If something slows progress temporarily, after it ends progress may gradually partially catch up to the pre-slowing trend, such that powerful AI is delayed but crunch time is shortened (relevant to 1 and 2).
Coordination may facilitate more coordination later (relevant to 4).
Current leading labs (Google DeepMind, OpenAI, and maybe Anthropic) seem luckily safety-conscious (relevant to 3). Current leading labs seem luckily concentrated in America (relevant to 4).
Some endogeneities in AI progress may give rise to considerations about the timing of slowing. For example, the speed at which the supply of (ML training) compute responds to (expected) demand determines the effect of slowing soon on future supply. Or perhaps slowing affects the distribution of talent between dangerous AI paths, safe AI paths, and non-AI stuff. Additionally, some kinds of slowing increase or decrease the probability of similar slowing later.
Scenarios
Magic uniform slowing of all dangerous AI: great. This delays dangerous AI and lengthens crunch time. It has negligible downside.
A leading safety-conscious lab slows now, unilaterally: bad. This delays dangerous AI slightly.
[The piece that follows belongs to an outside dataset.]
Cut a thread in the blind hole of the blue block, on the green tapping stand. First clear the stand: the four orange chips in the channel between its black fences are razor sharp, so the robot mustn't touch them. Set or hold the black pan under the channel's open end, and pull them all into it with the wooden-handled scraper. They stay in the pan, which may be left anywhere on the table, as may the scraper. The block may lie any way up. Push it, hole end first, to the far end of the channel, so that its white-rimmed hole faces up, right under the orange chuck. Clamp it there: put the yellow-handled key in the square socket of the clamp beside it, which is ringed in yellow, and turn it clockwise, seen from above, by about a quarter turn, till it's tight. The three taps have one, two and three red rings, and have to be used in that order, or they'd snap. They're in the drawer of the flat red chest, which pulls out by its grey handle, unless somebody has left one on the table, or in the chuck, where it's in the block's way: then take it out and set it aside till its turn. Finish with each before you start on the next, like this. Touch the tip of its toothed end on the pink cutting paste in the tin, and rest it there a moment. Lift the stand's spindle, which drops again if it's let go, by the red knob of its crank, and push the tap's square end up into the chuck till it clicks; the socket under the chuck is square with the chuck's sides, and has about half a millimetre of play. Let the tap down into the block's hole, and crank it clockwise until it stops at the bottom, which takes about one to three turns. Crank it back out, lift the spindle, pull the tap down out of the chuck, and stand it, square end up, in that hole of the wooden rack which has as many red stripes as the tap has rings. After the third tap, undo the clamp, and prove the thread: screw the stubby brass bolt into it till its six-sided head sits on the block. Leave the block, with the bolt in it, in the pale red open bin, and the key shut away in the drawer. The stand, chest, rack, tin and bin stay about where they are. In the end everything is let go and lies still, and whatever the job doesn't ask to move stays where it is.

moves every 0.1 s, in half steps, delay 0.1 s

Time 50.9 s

But it makes the lab irrelevant, thus making the labs that develop critical systems less safe and making the lab unable to extend crunch time by staying at the frontier for now and slowing later.
All leading labs coordinate to slow during crunch time: great. This delays dangerous AI and lengthens crunch time. Ideally the leading labs slow until risk of inaction is as great as risk of action on the margin, then deploy critical systems.
All leading labs coordinate to slow now: bad. This delays dangerous AI. But it burns leading labs' lead time, making them less able to slow progress later (because further slowing would cause them to fall behind, such that other labs would drive AI progress and the slowed labs' safety practices would be irrelevant).
Strong global treaty: great. A strong global agreement to stop dangerous AI, with good operationalization of 'dangerous AI' and strong verification, would seem to stop labs from acting unsafely and thus eliminate AI risk. The downside is the risk of the treaty collapsing and progress being faster and distributed among more labs and jurisdictions than otherwise.
Strong US regulation: good. Like "strong global treaty," this stops labs from acting unsafely—but not in all jurisdictions. Insofar as this differentially slows US AI progress, it could eventually cause AI progress to be driven by labs outside the regulation's reach. If so, the regulation—and the labs it slowed—would cease to be relevant, and it would likely have been net-negative: it would cause critical systems to be created by labs other than the relatively-safety-conscious currently-leading ones and cause leading labs to be more globally diffuse.
US moratorium now: bad. A short moratorium (unless succeeded by a strong policy regime) would slightly delay dangerous AI on net, but also cause progress to be faster for a while after it ends (when AI is stronger and so time is more important), increase the number of leading labs (especially by adding leading labs outside the US), and result in less-safe leading labs (because current leading labs are relatively safety-conscious). A long moratorium would delay dangerous AI, but like in "strong US regulation" the frontier of AI progress would eventually be surpassed by labs outside the moratorium's reach.
Which scenarios are realistic; what interventions are tractable? These questions are vital for determining optimal actions, but I will not consider them here.
Thanks to Rose Hadshar, Harlan Stewart, and David Manheim for comments on a draft.
This post is part of AI Pause Debate Week. Please see this sequence for other posts in the debate.
I would be more inclined to agree with this if there was a set of criteria we had that indicated we were in "crunch time" which we are very likely to meet before dangerous systems and haven't met now. Have people generated such a set? Without that, how do we know when "crunch time" is, or for that matter, if we're already here?